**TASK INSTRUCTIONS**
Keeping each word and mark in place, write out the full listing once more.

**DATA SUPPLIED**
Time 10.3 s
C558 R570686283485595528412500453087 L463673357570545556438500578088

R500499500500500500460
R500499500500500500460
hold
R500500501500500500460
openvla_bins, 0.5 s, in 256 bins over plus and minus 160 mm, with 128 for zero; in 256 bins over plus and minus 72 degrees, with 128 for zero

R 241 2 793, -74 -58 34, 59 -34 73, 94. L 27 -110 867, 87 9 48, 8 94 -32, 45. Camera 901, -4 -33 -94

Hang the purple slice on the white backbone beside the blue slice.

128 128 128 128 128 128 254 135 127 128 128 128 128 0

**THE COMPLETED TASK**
Time 10.3 s
C558 R570686283485595528412500453087 L463673357570545556438500578088

R500499500500500500460
R500499500500500500460
hold
R500500501500500500460
openvla_bins, 0.5 s, in 256 bins over plus and minus 160 mm, with 128 for zero; in 256 bins over plus and minus 72 degrees, with 128 for zero

R 241 2 793, -74 -58 34, 59 -34 73, 94. L 27 -110 867, 87 9 48, 8 94 -32, 45. Camera 901, -4 -33 -94

Hang the purple slice on the white backbone beside the blue slice.

128 128 128 128 128 128 254 135 127 128 128 128 128 0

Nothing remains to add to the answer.